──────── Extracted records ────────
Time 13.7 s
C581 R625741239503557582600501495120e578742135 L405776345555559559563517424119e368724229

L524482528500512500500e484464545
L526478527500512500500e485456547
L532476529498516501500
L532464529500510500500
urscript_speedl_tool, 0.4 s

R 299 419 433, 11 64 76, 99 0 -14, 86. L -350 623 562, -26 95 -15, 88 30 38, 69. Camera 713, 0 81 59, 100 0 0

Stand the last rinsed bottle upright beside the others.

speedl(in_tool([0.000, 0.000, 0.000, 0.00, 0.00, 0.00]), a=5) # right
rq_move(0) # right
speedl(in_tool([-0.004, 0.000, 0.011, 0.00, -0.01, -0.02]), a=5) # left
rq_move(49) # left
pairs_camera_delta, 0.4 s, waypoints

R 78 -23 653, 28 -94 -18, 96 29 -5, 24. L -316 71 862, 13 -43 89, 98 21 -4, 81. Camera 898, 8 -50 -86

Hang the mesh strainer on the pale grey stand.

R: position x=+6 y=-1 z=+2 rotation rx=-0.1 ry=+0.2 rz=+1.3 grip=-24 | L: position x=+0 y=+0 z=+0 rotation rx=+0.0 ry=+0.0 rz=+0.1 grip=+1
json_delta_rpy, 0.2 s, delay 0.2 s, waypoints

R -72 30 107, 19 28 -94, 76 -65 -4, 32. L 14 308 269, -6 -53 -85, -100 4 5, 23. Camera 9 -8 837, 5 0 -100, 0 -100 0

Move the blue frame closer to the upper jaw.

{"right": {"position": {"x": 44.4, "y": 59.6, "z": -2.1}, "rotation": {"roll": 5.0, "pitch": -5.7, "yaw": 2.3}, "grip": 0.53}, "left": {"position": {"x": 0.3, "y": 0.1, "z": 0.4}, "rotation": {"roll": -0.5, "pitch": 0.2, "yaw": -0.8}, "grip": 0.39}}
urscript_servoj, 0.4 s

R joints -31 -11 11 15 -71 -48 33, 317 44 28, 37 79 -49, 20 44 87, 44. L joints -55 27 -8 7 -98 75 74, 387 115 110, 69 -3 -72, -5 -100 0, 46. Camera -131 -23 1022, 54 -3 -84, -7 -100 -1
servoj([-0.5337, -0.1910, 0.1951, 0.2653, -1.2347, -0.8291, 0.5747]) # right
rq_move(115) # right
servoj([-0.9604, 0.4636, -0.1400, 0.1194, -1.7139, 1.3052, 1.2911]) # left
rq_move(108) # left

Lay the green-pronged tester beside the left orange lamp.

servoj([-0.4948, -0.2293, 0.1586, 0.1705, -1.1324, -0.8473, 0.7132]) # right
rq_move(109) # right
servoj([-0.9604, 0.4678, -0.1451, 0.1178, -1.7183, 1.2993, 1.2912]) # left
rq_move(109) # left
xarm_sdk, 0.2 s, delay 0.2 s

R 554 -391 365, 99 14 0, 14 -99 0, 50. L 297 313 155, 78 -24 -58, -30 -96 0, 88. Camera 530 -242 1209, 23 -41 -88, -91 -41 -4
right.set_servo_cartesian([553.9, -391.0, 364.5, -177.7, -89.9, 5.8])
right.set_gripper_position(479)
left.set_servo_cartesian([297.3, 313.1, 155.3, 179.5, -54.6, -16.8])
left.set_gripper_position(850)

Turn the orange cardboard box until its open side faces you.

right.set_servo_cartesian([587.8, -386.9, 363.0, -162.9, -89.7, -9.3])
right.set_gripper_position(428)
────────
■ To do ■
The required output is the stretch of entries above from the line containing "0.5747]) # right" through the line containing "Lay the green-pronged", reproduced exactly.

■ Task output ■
servoj([-0.5337, -0.1910, 0.1951, 0.2653, -1.2347, -0.8291, 0.5747]) # right
rq_move(115) # right
servoj([-0.9604, 0.4636, -0.1400, 0.1194, -1.7139, 1.3052, 1.2911]) # left
rq_move(108) # left

Lay the green-pronged tester beside the left orange lamp.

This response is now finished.